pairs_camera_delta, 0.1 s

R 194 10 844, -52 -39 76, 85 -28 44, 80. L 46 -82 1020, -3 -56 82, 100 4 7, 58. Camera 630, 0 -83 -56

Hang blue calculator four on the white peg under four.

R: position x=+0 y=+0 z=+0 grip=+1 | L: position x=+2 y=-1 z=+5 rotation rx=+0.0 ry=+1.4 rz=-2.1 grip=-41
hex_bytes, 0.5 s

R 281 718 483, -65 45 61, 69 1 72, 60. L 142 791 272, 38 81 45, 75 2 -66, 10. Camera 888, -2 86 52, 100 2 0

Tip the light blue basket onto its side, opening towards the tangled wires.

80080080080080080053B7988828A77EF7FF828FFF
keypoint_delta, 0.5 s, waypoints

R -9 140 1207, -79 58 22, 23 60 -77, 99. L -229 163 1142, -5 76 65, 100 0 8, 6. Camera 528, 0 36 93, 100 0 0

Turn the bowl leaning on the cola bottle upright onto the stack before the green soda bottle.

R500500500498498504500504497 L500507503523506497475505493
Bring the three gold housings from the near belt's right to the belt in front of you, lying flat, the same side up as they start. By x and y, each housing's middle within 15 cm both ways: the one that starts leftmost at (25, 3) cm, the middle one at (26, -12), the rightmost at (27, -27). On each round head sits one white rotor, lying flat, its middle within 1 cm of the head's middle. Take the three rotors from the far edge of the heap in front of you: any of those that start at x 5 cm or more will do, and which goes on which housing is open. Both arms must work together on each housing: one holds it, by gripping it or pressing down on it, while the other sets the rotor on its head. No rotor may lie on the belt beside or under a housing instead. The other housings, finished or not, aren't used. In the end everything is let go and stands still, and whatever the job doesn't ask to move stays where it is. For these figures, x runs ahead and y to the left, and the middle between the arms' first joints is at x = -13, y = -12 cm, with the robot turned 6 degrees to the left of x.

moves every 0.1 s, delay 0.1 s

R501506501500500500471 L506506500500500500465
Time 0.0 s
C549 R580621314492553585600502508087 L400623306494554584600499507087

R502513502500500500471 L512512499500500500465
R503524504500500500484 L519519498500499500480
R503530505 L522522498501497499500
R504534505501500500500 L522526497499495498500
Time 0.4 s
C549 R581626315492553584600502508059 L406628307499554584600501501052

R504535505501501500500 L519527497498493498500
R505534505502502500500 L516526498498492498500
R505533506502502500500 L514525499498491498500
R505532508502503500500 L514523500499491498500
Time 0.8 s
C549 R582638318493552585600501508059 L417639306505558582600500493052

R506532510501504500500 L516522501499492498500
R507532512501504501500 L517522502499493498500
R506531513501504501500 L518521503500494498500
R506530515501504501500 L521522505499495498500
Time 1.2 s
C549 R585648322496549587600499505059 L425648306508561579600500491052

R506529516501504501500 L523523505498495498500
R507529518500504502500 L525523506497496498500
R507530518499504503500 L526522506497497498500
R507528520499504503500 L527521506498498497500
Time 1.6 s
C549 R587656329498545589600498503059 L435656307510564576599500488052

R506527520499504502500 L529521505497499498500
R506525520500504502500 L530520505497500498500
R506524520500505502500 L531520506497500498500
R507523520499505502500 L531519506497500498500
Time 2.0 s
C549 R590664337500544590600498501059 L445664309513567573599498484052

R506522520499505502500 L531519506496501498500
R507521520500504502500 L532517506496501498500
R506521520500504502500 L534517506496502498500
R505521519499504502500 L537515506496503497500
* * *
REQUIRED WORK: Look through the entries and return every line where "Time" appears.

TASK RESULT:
Time 0.0 s
Time 0.4 s
Time 0.8 s
Time 1.2 s
Time 1.6 s
Time 2.0 s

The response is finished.